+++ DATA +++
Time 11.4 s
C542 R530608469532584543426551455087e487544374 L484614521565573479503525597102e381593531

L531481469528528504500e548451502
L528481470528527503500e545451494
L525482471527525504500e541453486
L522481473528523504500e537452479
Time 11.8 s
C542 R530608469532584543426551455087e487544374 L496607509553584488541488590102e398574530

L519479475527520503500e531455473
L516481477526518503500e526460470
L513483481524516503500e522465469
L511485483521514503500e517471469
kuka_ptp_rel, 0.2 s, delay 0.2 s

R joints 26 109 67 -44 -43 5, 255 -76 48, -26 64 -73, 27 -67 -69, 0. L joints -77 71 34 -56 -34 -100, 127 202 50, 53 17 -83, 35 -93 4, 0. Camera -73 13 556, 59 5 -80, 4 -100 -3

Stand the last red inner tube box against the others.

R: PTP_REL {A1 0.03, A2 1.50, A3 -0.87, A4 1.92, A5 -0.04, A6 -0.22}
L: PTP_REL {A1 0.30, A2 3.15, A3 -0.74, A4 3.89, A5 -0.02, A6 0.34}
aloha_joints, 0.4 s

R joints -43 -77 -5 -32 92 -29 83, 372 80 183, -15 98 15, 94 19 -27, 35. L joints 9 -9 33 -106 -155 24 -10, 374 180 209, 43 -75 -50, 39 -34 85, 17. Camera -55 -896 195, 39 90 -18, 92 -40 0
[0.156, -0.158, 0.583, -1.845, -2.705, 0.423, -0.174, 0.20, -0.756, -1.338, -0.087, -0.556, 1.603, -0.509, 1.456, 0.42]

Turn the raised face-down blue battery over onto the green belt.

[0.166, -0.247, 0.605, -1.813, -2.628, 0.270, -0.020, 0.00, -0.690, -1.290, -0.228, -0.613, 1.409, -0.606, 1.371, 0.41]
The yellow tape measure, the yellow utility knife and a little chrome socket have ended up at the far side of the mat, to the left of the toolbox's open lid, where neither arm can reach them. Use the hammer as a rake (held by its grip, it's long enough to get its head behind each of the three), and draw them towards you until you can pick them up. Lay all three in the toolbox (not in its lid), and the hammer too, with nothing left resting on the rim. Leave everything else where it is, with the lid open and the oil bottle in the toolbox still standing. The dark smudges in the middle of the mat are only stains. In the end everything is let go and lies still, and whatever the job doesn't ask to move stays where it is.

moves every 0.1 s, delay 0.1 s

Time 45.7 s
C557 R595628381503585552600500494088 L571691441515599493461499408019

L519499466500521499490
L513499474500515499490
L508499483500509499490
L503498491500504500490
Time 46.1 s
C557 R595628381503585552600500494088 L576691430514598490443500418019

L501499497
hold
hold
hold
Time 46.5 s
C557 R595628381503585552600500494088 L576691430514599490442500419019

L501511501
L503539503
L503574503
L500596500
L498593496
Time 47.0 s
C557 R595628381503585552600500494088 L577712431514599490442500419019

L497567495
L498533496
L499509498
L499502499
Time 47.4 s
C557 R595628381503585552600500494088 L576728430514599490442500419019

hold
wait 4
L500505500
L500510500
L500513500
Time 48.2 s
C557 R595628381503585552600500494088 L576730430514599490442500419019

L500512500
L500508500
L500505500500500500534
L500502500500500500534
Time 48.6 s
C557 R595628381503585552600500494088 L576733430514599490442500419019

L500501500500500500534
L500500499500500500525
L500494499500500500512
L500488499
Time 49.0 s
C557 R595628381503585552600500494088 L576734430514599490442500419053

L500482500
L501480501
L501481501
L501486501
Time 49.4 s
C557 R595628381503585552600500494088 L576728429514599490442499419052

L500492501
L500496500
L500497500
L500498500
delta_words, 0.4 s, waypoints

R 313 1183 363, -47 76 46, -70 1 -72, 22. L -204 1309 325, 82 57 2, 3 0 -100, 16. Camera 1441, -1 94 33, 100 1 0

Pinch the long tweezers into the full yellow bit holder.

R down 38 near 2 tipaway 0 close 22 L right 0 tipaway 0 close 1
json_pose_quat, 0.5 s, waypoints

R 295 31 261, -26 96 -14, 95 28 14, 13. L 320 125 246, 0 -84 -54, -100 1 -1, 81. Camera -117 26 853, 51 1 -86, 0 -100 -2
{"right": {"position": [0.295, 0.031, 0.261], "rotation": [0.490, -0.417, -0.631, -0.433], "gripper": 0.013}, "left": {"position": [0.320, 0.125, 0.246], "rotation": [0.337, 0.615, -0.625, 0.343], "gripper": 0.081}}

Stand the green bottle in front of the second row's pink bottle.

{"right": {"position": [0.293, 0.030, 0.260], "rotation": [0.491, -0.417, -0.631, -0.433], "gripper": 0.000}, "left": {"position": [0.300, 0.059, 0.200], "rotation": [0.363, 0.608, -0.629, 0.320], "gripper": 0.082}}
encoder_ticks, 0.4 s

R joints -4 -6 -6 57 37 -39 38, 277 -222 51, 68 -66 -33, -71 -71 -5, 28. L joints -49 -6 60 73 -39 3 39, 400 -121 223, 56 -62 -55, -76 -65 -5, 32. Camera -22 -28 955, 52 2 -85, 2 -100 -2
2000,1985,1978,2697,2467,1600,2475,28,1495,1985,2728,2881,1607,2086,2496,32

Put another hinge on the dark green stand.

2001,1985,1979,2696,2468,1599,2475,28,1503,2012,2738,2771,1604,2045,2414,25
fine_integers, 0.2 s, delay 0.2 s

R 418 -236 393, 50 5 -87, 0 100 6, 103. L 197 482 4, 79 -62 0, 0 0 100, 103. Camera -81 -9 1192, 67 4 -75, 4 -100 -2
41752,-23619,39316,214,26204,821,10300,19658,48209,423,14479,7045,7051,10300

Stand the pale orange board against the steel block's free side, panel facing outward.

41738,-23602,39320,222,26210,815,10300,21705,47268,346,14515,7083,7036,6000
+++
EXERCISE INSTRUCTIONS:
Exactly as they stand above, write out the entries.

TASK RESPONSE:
Time 11.4 s
C542 R530608469532584543426551455087e487544374 L484614521565573479503525597102e381593531

L531481469528528504500e548451502
L528481470528527503500e545451494
L525482471527525504500e541453486
L522481473528523504500e537452479
Time 11.8 s
C542 R530608469532584543426551455087e487544374 L496607509553584488541488590102e398574530

L519479475527520503500e531455473
L516481477526518503500e526460470
L513483481524516503500e522465469
L511485483521514503500e517471469
kuka_ptp_rel, 0.2 s, delay 0.2 s

R joints 26 109 67 -44 -43 5, 255 -76 48, -26 64 -73, 27 -67 -69, 0. L joints -77 71 34 -56 -34 -100, 127 202 50, 53 17 -83, 35 -93 4, 0. Camera -73 13 556, 59 5 -80, 4 -100 -3

Stand the last red inner tube box against the others.

R: PTP_REL {A1 0.03, A2 1.50, A3 -0.87, A4 1.92, A5 -0.04, A6 -0.22}
L: PTP_REL {A1 0.30, A2 3.15, A3 -0.74, A4 3.89, A5 -0.02, A6 0.34}
aloha_joints, 0.4 s

R joints -43 -77 -5 -32 92 -29 83, 372 80 183, -15 98 15, 94 19 -27, 35. L joints 9 -9 33 -106 -155 24 -10, 374 180 209, 43 -75 -50, 39 -34 85, 17. Camera -55 -896 195, 39 90 -18, 92 -40 0
[0.156, -0.158, 0.583, -1.845, -2.705, 0.423, -0.174, 0.20, -0.756, -1.338, -0.087, -0.556, 1.603, -0.509, 1.456, 0.42]

Turn the raised face-down blue battery over onto the green belt.

[0.166, -0.247, 0.605, -1.813, -2.628, 0.270, -0.020, 0.00, -0.690, -1.290, -0.228, -0.613, 1.409, -0.606, 1.371, 0.41]
The yellow tape measure, the yellow utility knife and a little chrome socket have ended up at the far side of the mat, to the left of the toolbox's open lid, where neither arm can reach them. Use the hammer as a rake (held by its grip, it's long enough to get its head behind each of the three), and draw them towards you until you can pick them up. Lay all three in the toolbox (not in its lid), and the hammer too, with nothing left resting on the rim. Leave everything else where it is, with the lid open and the oil bottle in the toolbox still standing. The dark smudges in the middle of the mat are only stains. In the end everything is let go and lies still, and whatever the job doesn't ask to move stays where it is.

moves every 0.1 s, delay 0.1 s

Time 45.7 s
C557 R595628381503585552600500494088 L571691441515599493461499408019

L519499466500521499490
L513499474500515499490
L508499483500509499490
L503498491500504500490
Time 46.1 s
C557 R595628381503585552600500494088 L576691430514598490443500418019

L501499497
hold
hold
hold
Time 46.5 s
C557 R595628381503585552600500494088 L576691430514599490442500419019

L501511501
L503539503
L503574503
L500596500
L498593496
Time 47.0 s
C557 R595628381503585552600500494088 L577712431514599490442500419019

L497567495
L498533496
L499509498
L499502499
Time 47.4 s
C557 R595628381503585552600500494088 L576728430514599490442500419019

hold
wait 4
L500505500
L500510500
L500513500
Time 48.2 s
C557 R595628381503585552600500494088 L576730430514599490442500419019

L500512500
L500508500
L500505500500500500534
L500502500500500500534
Time 48.6 s
C557 R595628381503585552600500494088 L576733430514599490442500419019

L500501500500500500534
L500500499500500500525
L500494499500500500512
L500488499
Time 49.0 s
C557 R595628381503585552600500494088 L576734430514599490442500419053

L500482500
L501480501
L501481501
L501486501
Time 49.4 s
C557 R595628381503585552600500494088 L576728429514599490442499419052

L500492501
L500496500
L500497500
L500498500
delta_words, 0.4 s, waypoints

R 313 1183 363, -47 76 46, -70 1 -72, 22. L -204 1309 325, 82 57 2, 3 0 -100, 16. Camera 1441, -1 94 33, 100 1 0

Pinch the long tweezers into the full yellow bit holder.

R down 38 near 2 tipaway 0 close 22 L right 0 tipaway 0 close 1
json_pose_quat, 0.5 s, waypoints

R 295 31 261, -26 96 -14, 95 28 14, 13. L 320 125 246, 0 -84 -54, -100 1 -1, 81. Camera -117 26 853, 51 1 -86, 0 -100 -2
{"right": {"position": [0.295, 0.031, 0.261], "rotation": [0.490, -0.417, -0.631, -0.433], "gripper": 0.013}, "left": {"position": [0.320, 0.125, 0.246], "rotation": [0.337, 0.615, -0.625, 0.343], "gripper": 0.081}}

Stand the green bottle in front of the second row's pink bottle.

{"right": {"position": [0.293, 0.030, 0.260], "rotation": [0.491, -0.417, -0.631, -0.433], "gripper": 0.000}, "left": {"position": [0.300, 0.059, 0.200], "rotation": [0.363, 0.608, -0.629, 0.320], "gripper": 0.082}}
encoder_ticks, 0.4 s

R joints -4 -6 -6 57 37 -39 38, 277 -222 51, 68 -66 -33, -71 -71 -5, 28. L joints -49 -6 60 73 -39 3 39, 400 -121 223, 56 -62 -55, -76 -65 -5, 32. Camera -22 -28 955, 52 2 -85, 2 -100 -2
2000,1985,1978,2697,2467,1600,2475,28,1495,1985,2728,2881,1607,2086,2496,32

Put another hinge on the dark green stand.

2001,1985,1979,2696,2468,1599,2475,28,1503,2012,2738,2771,1604,2045,2414,25
fine_integers, 0.2 s, delay 0.2 s

R 418 -236 393, 50 5 -87, 0 100 6, 103. L 197 482 4, 79 -62 0, 0 0 100, 103. Camera -81 -9 1192, 67 4 -75, 4 -100 -2
41752,-23619,39316,214,26204,821,10300,19658,48209,423,14479,7045,7051,10300

Stand the pale orange board against the steel block's free side, panel facing outward.

41738,-23602,39320,222,26210,815,10300,21705,47268,346,14515,7083,7036,6000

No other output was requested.